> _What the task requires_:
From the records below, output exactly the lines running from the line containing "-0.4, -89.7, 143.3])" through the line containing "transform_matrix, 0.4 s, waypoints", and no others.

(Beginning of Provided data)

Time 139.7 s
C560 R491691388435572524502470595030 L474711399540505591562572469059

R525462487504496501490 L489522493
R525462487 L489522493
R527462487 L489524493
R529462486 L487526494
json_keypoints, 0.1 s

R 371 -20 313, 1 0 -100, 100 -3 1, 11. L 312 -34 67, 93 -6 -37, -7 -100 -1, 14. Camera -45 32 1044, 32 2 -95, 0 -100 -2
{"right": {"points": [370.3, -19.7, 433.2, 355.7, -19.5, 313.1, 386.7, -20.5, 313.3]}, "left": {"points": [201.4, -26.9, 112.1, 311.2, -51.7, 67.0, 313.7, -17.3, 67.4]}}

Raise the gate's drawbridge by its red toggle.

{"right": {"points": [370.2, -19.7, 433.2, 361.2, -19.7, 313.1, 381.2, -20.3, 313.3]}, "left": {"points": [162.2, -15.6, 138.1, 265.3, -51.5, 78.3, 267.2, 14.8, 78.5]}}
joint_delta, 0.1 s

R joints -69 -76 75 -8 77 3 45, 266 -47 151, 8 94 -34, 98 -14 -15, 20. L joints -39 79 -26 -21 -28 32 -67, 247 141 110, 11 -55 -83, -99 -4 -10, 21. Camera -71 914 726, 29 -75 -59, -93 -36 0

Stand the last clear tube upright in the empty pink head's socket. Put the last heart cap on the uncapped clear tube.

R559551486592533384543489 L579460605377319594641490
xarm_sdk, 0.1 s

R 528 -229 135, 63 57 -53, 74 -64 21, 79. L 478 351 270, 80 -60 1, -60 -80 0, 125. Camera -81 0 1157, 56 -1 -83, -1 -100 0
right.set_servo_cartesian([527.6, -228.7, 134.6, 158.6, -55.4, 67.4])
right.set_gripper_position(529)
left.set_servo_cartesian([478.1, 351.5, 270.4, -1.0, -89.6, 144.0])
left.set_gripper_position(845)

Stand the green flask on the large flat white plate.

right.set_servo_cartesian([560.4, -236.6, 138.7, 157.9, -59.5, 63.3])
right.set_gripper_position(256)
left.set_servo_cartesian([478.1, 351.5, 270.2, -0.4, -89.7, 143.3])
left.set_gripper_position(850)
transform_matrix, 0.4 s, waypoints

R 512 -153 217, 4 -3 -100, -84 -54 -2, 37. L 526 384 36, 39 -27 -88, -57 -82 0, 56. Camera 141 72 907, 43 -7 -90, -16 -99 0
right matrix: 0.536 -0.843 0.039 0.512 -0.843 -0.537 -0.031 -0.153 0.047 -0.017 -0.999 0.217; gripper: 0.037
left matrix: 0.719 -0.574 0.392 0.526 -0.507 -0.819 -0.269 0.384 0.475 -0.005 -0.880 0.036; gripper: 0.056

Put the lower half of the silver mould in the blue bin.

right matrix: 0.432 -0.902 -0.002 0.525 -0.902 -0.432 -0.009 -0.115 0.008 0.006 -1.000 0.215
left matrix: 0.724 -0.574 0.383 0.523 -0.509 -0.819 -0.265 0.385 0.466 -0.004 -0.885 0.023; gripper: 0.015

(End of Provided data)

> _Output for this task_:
left.set_servo_cartesian([478.1, 351.5, 270.2, -0.4, -89.7, 143.3])
left.set_gripper_position(850)
transform_matrix, 0.4 s, waypoints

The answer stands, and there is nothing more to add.